Bethan – We do sometimes run into data quality issues, especially if we’re working with internal data. We normally collect primary data that’s specifically designed to answer particular questions when the internal data does not do the job. Obviously then I’d like to say that the data is good quality because generally I’ve helped to design
ed the questionnaire! When you start working with internal data you do tend to run into problems. Sometimes internal data is a bit patchier or you can run into issues when you’re looking at a legacy data system and trying to understand what is in there. In those situations, it can be very useful to have some primary data to help alleviate some of the problems. With primary data you know what you’re dealing with whereas internal data sometimes is a bit more of an unknown quantity.
Lorna – Can you talk a little bit about the tools that you use?
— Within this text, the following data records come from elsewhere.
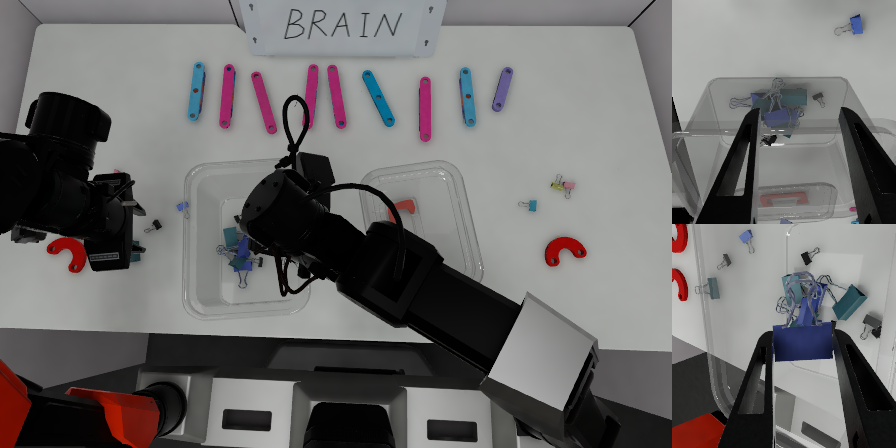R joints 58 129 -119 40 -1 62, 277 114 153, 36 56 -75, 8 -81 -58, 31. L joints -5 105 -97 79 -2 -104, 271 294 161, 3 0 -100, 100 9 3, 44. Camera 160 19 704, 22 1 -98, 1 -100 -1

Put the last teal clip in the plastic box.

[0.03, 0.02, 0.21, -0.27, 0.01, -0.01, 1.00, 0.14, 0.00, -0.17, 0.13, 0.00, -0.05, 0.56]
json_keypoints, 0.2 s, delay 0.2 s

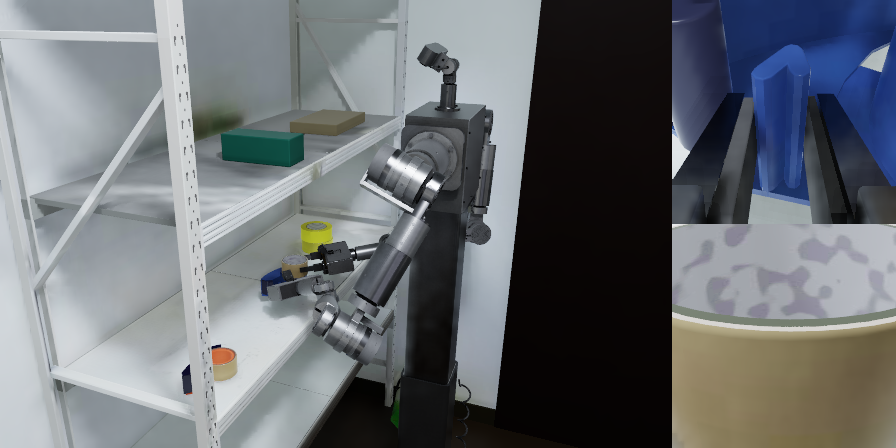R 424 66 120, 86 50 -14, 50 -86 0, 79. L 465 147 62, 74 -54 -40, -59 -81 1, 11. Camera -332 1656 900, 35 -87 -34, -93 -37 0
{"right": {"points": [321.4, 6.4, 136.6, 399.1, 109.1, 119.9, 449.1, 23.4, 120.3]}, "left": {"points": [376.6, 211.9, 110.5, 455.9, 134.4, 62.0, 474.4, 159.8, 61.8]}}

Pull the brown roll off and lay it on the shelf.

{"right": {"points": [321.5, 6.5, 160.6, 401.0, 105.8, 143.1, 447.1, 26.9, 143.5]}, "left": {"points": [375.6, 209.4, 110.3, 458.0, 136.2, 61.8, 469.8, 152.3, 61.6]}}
Bethan – Yes – we use a real range of different tools. Obviously, we use SPSS but then we also use Q for a lot of cross tabbing and stuff like that. We use R for data exploration and modeling. I think that Excel is really overlooked as an analysis tool. You know, people don’t really think of it as that but it’s actually pretty powerful, particularly if you just want something simple and quick. It’s also easy for clients and stakeholders to understand because they’re familiar with it. That can be quite powerful as well sometimes.
Lorna – What sort of things do you use SPSS for?
Bethan – We use SPSS a lot for things like segmentation, particularly in terms of creating the clusters and checking them and running discriminant analysis and things like that. SPSS is also useful for data manipulation before you even begin the analysis or for cleaning up the data and doing some ‘data stacking’ if you want to make sure your data is in the right shape before you start.
Lorna – Are there particular projects that you’ve worked on that were particularly rewarding or interesting?
Bethan – I really like segmentation projects. I like that there isn’t a definitive answer. You run your analysis, you get several different solutions, and you have to qualitatively work out which one you like, which one has the most commercial value, which one is going to be most useful. You might run some qualitative research to bring some life to the segments. These are always quite chunky projects and often generate a lot of excitement from internal stakeholders, which I really like, and they tend to be the kinds of projects that can make quite a big difference to a client internally, which is very cool.
Lorna – Do you have any advice that you would give for people who are thinking about a career in analytics?
Bethan – Yes – the best thing that somebody can do is really just to get their hands dirty. I realise now that when I was at university a lot of the datasets that I was using were almost perfect. Then when you come into the real world you realise that actually human beings aren’t as black and white as that and you’ll never really be working with data that clean or that complete. The only way to really learn how to deal with those sorts of challenges is to just jump in and do it. These days you can actually go online and download somebody’s dataset and play with it. You can even download their code to rerun the analysis yourself step by step if you want to. Then you can rerun it on a different data set and make sure that you know how it all works. It’s not until that you start doing that, writing the code yourself and coming across those common errors and getting frustrated and solving your own problems that you really start to learn. So just jump straight in, get your hands on a data set and start doing something with it!